Defining Population Health is tricky. It was interesting to explore a variety of definitions but to keep things fairly simple I will borrow parts for the Wikipedia definition…  “the health outcomes of a group of individuals, including the distribution of such outcomes within the group”. Within subgroups one starts find variation and health disparities. Population Health shifts the focus from looking at individuals but to groups. This image via the ImprovingPopulationHealth.org captures the complexity of this definition well…

Social Deter. of Health
Image credit: ImprovingPopulationHealth.com

Taking a glance at this one can see why this relevant to social work. But does population health know how relevant social work is to it?

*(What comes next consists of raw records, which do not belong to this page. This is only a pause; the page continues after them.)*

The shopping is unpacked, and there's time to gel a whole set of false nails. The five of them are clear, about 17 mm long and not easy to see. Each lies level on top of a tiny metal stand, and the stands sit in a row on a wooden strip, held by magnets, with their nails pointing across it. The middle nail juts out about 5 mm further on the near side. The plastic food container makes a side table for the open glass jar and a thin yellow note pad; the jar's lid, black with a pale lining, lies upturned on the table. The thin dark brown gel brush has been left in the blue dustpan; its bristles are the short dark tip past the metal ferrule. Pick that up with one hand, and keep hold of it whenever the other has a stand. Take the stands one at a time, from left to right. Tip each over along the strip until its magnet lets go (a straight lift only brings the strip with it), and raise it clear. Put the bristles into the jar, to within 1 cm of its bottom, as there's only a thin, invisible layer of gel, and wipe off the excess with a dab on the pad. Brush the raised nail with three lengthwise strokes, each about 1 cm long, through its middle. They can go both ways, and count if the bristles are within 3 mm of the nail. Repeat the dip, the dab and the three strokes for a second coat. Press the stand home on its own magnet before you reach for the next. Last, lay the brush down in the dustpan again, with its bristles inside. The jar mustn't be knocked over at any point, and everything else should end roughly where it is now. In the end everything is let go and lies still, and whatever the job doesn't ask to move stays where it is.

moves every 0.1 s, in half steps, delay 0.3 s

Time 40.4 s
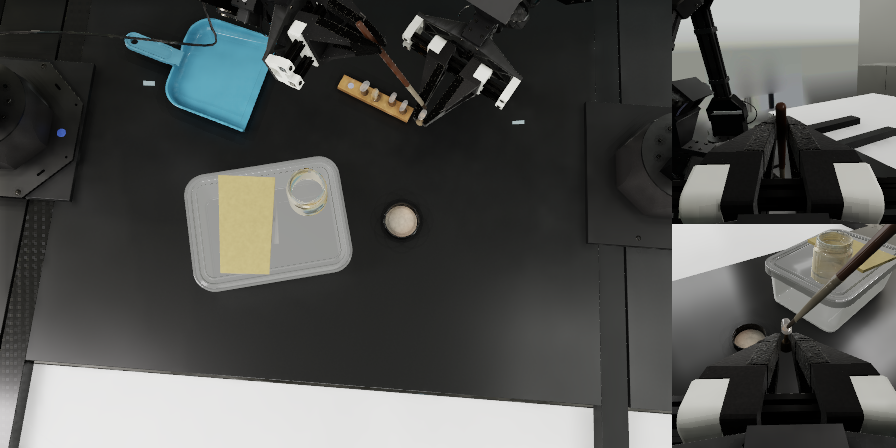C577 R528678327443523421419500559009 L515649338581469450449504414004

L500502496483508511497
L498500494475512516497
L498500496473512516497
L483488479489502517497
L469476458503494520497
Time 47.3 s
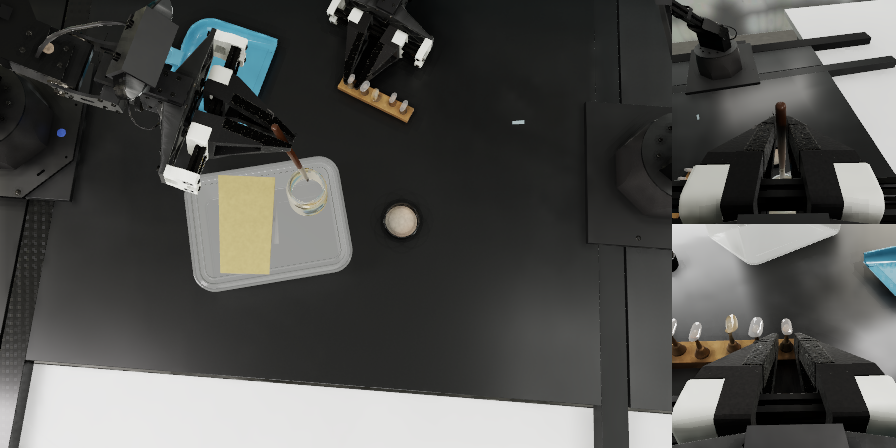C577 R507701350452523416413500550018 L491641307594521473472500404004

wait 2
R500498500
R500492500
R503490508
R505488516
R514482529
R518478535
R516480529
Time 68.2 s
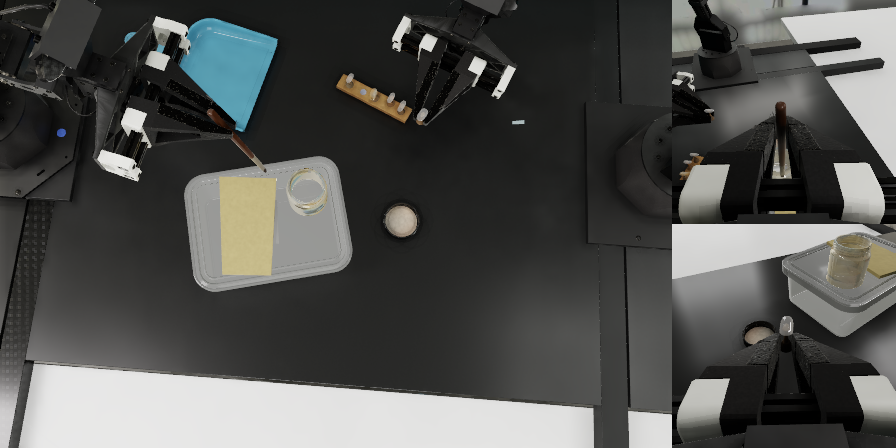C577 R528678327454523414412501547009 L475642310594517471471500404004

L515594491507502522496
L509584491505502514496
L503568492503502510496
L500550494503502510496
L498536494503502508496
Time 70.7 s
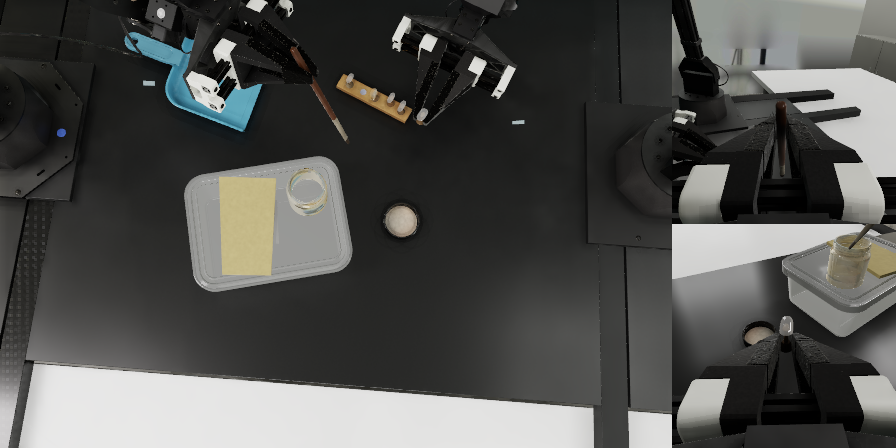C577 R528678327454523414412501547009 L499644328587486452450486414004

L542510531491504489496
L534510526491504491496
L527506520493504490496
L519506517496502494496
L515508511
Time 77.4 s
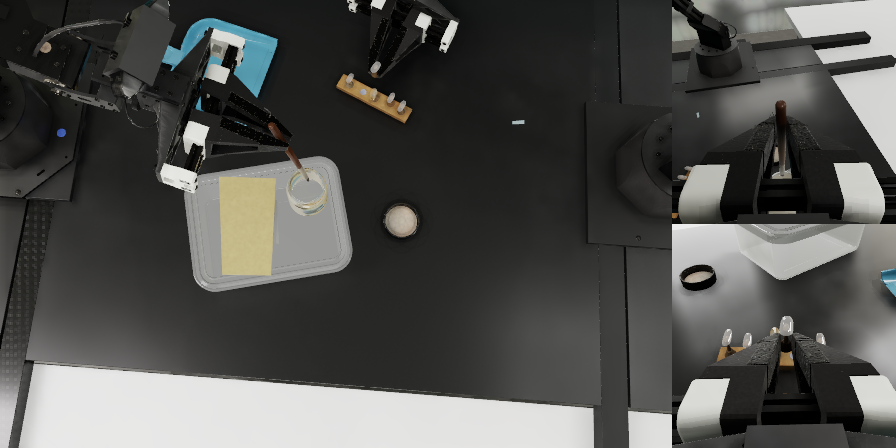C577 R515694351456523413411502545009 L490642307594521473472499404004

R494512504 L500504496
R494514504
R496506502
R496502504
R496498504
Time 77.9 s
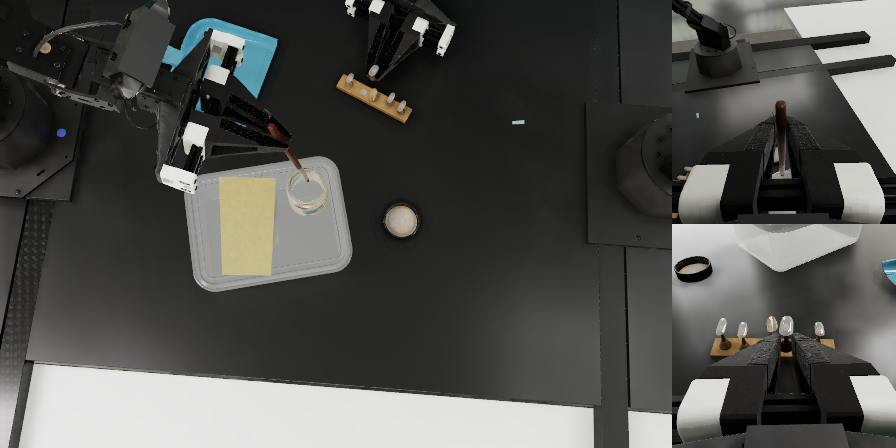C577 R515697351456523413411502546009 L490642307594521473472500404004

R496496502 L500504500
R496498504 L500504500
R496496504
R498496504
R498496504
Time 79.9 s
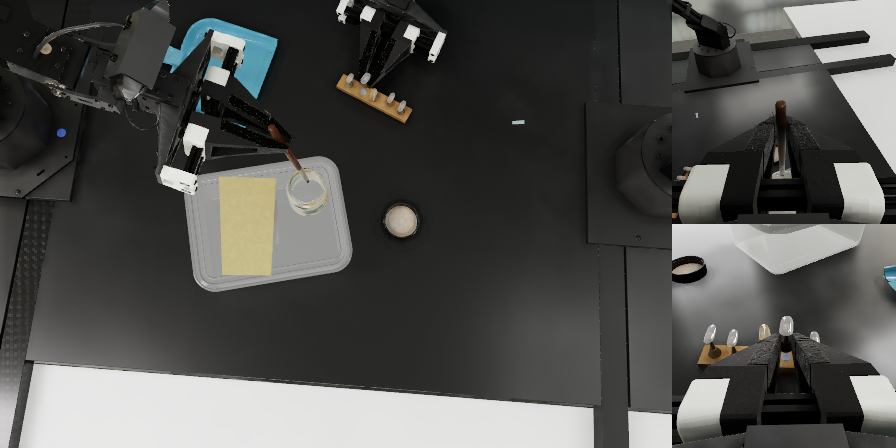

For those knowledgeable about population health but not social work, the “Social Work Core Values” are a great home base for our profession. They can be found in the preamble the National Association of Social Workers “Code of Ethics”.  The core social work values are service, social justice, dignity and worth of a person, importance of human relationship, integrity, and competence fit well with population health.

Service– In service to others we have a deep understanding of connecting determinants to the outcomes. Service provides a “boots on the ground” view and how to intervene.  It is about finding ways to make a direct impact on the social determinants of health.

Social Justice – In looking at the disparities in healthcare this is clearly a social justice issue. Social work recognizes that huge gaps in access to services exist. This is one of the hallmarks of the social work profession. To close the gap between the “haves” and “have nots”. To ensure that everyone who has the right to healthcare service, receives it.

Dignity and Worth – In order to move population health forward one should start that everyone is worth something. No matter where you stand in social status, everyone should be treated with dignity and respect.

Importance of Human Relationships–  In moving from individual health to population health one has to increase the scale of intervention. You are not only looking at one person but you are looking a families, groups, and communities. Social work excels at this.

Integrity–  Population health must be addressed in a manner that is honest and fair. One can’t just say you are “doing population health” you have to follow through with action.

Competence–  The above factors must be addressed in a clear and concise manner. One that demonstrates an evidence base and outcomes. Social work is equipped to take this from all angles especially developing policies that can move this forward.

So if you are a social worker that has not heard of population health, glad I could introduce you. More importantly if you are a facility working on population health, make sure you have a social worker on your side. Our training and core values prepares us well to move this mission forward.